Popularity In Adolescence Determine Mental And Physical Health Of The Children Decades Later

New research has indicated that children’s reputation in adolescence is linked with their psychological and physical health in the later years in life. A group of health experts has revealed that teenage children who are not popular in their peer groups are at a higher risk of having circulatory system disease later in life. Such kids tend to have a higher risk of conditions like narrowed and hardened arteries and abnormal heartbeat. Such issues can impact the normal functioning of the heart and blood vessels. Experts have said that though it is not known to everyone but peer status is one of the crucial predictors of psychological and health issues in the future.

Mitch Prinstein, Professor of psychology and neuroscience at the University of North Carolina has said that there are many studies, which show that our popularity among peers in grade school decides our health outcomes in the future more strongly than intelligence quotient, parental income, grades, and pre-existing health conditions. Experts have said that peer status is a special kind of popularity, which is different from being a cool kid. High-status kids who enjoy with friends on weekends, hang out in school premises have a different type of popularity. It can be considered as perceived popularity, said the author of the study. Peer status is an indicator of popularity. It is a degree, which a child is accepted and respected by the peer groups, said the scholars. Smoking, alcohol, and unhealthy diet contribute to chronic health issues in the later stage of life; however, a study says that high-quality relationship is an essential indicator of mortality. Experts have used the data of the Stockholm Birth Cohort Multigenerational study in this new research.
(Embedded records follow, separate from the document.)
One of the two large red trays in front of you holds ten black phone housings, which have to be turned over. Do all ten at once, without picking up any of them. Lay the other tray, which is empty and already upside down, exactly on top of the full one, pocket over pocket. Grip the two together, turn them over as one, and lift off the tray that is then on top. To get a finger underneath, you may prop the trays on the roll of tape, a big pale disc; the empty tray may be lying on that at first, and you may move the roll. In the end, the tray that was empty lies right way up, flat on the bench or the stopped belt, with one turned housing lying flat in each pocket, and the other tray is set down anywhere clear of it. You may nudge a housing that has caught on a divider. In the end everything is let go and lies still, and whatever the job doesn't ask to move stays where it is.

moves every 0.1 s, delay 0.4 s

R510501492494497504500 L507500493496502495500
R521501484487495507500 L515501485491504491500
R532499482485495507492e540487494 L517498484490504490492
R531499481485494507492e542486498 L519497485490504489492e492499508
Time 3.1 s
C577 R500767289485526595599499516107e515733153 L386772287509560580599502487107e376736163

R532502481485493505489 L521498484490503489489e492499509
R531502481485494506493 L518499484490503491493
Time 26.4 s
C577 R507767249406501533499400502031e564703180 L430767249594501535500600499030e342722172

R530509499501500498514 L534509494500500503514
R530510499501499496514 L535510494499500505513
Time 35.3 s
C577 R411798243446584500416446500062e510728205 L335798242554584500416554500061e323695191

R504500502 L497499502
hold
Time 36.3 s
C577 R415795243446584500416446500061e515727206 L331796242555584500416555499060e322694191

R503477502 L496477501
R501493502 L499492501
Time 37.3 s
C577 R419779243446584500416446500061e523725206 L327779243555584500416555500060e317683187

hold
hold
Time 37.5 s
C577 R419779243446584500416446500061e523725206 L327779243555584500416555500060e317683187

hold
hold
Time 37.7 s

The health index of around 5410 men and 59990 women, who have been in their 60s, has been tracked by the experts. The participants of this study have been asked questions related to their adolescence. These data have been used to establish their peer status. Participants have been divided into four nominations like zero (marginalized) one (low), two and three (medium status), and four (high status). People with marginalized peer status at the age of 13 have been at 33 to 34 percent higher risk of circulatory disease, as per the findings of the study. Experts have looked for factors such as the number and position of siblings, socioeconomic conditions, parental education, and mental health as well. Factors like academic performance, intellect, and criminal behavior as well have been observed in the study.